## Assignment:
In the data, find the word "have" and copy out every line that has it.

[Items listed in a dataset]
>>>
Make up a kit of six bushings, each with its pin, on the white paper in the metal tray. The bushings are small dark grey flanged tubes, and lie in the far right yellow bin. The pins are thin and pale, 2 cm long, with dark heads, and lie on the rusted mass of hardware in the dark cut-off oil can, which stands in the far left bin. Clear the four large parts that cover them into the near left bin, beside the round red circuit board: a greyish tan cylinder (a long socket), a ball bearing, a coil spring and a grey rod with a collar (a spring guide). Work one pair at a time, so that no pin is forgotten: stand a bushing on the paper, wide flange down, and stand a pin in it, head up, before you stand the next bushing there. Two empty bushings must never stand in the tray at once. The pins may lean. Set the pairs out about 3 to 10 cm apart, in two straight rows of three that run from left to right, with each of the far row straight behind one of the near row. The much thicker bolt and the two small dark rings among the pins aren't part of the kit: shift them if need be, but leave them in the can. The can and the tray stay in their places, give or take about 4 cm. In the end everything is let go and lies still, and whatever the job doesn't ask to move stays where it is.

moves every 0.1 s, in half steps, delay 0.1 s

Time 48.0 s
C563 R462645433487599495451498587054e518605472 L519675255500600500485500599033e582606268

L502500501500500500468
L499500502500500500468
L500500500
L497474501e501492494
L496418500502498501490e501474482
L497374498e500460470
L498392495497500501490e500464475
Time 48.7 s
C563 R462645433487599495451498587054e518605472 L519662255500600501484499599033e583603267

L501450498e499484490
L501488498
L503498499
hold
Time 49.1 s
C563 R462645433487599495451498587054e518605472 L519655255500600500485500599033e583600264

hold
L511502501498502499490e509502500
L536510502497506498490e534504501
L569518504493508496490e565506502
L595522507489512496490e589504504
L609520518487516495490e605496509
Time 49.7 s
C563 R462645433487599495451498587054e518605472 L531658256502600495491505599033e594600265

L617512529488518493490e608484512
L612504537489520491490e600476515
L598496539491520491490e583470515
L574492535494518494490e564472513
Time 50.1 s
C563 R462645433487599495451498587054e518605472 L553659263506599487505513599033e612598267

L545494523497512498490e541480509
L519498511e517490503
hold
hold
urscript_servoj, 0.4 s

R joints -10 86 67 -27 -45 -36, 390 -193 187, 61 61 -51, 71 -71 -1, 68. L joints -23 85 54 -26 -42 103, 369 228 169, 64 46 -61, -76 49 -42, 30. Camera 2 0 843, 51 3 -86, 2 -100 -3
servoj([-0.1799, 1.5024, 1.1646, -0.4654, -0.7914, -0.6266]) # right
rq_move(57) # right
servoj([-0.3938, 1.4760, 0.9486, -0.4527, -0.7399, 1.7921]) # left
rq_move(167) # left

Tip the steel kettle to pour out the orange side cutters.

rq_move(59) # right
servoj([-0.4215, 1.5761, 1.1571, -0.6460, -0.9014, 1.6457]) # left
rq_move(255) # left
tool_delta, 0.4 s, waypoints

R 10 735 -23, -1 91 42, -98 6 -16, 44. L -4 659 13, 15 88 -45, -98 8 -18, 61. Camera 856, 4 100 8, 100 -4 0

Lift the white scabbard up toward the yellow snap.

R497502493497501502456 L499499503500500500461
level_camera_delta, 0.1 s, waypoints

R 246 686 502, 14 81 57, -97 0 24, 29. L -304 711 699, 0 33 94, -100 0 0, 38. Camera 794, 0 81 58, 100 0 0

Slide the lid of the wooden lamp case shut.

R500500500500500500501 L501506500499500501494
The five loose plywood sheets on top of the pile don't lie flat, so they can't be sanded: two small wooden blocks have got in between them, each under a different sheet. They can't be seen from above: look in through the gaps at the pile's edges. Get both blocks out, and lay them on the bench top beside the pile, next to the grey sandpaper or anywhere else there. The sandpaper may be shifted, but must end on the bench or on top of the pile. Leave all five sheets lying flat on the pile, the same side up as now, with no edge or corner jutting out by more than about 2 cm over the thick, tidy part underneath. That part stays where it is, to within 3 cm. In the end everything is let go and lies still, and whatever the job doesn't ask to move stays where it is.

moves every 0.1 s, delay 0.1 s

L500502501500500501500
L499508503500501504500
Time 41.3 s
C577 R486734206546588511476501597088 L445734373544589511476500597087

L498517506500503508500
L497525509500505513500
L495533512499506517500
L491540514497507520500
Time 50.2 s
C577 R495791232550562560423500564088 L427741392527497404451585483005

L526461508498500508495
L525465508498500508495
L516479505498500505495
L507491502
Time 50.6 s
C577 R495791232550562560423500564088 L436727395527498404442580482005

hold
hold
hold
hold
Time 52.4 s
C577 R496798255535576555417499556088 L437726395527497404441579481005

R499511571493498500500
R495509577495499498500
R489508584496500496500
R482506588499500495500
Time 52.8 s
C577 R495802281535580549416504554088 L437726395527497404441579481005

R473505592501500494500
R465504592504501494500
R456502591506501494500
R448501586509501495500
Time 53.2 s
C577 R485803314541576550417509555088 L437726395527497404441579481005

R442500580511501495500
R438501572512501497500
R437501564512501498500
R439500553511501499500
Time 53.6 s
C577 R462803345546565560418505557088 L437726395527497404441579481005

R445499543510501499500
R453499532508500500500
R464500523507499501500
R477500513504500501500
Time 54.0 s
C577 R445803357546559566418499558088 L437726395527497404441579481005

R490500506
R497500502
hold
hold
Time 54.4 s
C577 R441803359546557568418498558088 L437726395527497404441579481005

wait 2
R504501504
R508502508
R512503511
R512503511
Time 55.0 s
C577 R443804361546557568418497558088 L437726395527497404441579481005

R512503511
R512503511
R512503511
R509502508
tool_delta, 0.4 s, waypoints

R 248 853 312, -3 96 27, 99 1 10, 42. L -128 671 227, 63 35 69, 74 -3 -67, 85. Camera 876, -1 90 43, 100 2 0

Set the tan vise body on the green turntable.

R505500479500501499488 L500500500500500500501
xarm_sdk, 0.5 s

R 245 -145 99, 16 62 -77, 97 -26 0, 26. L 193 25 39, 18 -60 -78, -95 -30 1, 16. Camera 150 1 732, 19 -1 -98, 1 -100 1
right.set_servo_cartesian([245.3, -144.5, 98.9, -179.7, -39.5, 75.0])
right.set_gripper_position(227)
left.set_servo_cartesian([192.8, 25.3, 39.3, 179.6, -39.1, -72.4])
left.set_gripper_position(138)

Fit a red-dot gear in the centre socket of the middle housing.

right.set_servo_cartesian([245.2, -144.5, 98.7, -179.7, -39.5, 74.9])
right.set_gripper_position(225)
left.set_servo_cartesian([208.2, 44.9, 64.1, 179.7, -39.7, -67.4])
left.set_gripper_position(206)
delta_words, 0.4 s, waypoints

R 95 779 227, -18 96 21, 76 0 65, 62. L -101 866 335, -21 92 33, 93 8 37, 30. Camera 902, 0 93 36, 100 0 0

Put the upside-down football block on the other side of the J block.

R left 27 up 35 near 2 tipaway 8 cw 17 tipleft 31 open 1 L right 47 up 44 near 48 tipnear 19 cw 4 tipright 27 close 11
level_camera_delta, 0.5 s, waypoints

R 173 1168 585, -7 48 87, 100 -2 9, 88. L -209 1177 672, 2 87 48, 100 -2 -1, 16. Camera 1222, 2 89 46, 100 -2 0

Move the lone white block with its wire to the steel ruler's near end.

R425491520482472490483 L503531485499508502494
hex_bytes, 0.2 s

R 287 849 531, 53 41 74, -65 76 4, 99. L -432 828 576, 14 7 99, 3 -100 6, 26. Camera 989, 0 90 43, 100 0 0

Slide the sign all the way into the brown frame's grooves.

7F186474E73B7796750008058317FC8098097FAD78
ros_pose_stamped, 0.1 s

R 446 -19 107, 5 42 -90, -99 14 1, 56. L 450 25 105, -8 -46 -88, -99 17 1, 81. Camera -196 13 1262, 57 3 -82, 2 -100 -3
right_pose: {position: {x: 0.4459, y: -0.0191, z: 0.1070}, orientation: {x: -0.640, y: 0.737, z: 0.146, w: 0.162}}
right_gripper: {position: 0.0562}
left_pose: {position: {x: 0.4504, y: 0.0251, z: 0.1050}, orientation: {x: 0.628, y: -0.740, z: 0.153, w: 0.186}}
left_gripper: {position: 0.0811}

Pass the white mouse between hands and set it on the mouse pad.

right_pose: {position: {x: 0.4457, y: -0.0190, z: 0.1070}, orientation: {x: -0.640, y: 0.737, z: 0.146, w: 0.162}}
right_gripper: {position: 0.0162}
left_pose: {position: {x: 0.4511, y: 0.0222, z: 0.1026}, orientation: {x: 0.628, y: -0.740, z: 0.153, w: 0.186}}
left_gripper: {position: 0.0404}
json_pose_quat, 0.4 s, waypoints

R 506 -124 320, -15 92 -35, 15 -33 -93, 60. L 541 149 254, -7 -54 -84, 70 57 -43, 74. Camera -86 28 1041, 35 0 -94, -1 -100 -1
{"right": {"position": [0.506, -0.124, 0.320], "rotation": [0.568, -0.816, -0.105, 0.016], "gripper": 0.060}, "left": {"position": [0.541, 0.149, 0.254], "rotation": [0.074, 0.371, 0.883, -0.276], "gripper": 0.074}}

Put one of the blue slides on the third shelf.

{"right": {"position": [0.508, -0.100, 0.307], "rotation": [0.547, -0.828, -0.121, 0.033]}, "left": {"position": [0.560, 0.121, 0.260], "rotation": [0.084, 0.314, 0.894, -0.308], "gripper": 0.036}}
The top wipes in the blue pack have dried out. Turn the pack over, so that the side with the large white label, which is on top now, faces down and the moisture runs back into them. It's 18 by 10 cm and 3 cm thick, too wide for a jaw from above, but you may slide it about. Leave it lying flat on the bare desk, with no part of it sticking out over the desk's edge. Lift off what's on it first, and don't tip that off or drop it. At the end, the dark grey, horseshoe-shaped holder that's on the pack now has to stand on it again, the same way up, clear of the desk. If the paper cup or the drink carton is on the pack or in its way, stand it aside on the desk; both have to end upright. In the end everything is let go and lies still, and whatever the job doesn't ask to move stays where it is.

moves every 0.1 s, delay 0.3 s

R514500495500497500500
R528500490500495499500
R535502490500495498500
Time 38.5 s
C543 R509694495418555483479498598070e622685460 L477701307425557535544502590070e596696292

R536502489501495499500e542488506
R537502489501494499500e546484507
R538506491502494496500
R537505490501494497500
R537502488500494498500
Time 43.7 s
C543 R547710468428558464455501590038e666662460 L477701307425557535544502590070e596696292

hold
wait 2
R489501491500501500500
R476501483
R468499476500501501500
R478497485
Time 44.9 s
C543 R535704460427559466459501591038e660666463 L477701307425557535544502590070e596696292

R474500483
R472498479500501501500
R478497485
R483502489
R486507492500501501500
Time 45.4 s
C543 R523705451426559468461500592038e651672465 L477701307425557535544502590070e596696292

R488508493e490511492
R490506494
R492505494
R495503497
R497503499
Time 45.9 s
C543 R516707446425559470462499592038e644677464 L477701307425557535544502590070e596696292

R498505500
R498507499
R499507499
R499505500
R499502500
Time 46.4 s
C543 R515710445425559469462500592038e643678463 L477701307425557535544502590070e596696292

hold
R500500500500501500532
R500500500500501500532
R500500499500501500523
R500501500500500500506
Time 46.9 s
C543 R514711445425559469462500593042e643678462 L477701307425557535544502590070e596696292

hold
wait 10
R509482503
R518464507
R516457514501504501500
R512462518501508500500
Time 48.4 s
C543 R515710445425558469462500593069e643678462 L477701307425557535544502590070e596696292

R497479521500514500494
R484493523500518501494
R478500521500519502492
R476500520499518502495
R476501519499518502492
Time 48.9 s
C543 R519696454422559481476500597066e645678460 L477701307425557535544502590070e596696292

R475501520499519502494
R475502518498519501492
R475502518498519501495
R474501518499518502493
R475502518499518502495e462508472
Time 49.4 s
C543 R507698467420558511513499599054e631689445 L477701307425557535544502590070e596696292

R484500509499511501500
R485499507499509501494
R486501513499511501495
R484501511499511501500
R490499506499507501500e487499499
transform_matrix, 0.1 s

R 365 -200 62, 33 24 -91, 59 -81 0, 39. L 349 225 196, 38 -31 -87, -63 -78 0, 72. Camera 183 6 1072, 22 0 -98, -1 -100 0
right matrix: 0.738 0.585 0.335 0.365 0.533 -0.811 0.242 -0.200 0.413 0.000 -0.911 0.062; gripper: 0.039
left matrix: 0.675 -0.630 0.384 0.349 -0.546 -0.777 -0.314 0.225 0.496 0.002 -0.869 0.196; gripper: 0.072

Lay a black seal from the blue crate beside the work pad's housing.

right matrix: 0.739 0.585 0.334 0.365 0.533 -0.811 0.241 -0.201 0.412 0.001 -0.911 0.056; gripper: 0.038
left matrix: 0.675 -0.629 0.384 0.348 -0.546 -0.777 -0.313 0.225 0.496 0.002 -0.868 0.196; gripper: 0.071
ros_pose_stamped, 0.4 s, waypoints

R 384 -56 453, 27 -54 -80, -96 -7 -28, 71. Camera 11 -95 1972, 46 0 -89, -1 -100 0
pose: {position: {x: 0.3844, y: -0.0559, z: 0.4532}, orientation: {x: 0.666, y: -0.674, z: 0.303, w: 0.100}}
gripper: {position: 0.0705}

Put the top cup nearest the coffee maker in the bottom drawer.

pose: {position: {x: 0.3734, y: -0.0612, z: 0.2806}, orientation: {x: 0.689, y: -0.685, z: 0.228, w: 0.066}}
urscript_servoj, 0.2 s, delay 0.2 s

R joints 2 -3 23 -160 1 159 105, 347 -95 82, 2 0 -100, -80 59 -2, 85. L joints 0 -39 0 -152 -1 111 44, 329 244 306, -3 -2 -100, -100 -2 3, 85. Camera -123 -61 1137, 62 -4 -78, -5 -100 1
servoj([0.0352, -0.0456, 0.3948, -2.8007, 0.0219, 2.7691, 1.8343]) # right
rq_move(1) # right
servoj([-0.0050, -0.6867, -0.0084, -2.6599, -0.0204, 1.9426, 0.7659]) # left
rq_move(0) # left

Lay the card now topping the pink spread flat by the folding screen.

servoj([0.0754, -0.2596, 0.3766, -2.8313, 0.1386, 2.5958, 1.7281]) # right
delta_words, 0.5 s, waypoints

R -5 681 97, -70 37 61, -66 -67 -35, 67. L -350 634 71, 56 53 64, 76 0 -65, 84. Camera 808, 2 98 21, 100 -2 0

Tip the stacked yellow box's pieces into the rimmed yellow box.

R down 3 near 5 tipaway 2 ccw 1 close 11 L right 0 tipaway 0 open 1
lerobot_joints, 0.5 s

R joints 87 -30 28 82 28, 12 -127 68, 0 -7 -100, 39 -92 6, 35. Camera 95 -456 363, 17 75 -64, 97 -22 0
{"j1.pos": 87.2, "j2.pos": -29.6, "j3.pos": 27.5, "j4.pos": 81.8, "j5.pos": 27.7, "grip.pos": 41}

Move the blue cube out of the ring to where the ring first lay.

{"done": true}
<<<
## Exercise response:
The five loose plywood sheets on top of the pile don't lie flat, so they can't be sanded: two small wooden blocks have got in between them, each under a different sheet. They can't be seen from above: look in through the gaps at the pile's edges. Get both blocks out, and lay them on the bench top beside the pile, next to the grey sandpaper or anywhere else there. The sandpaper may be shifted, but must end on the bench or on top of the pile. Leave all five sheets lying flat on the pile, the same side up as now, with no edge or corner jutting out by more than about 2 cm over the thick, tidy part underneath. That part stays where it is, to within 3 cm. In the end everything is let go and lies still, and whatever the job doesn't ask to move stays where it is.
The top wipes in the blue pack have dried out. Turn the pack over, so that the side with the large white label, which is on top now, faces down and the moisture runs back into them. It's 18 by 10 cm and 3 cm thick, too wide for a jaw from above, but you may slide it about. Leave it lying flat on the bare desk, with no part of it sticking out over the desk's edge. Lift off what's on it first, and don't tip that off or drop it. At the end, the dark grey, horseshoe-shaped holder that's on the pack now has to stand on it again, the same way up, clear of the desk. If the paper cup or the drink carton is on the pack or in its way, stand it aside on the desk; both have to end upright. In the end everything is let go and lies still, and whatever the job doesn't ask to move stays where it is.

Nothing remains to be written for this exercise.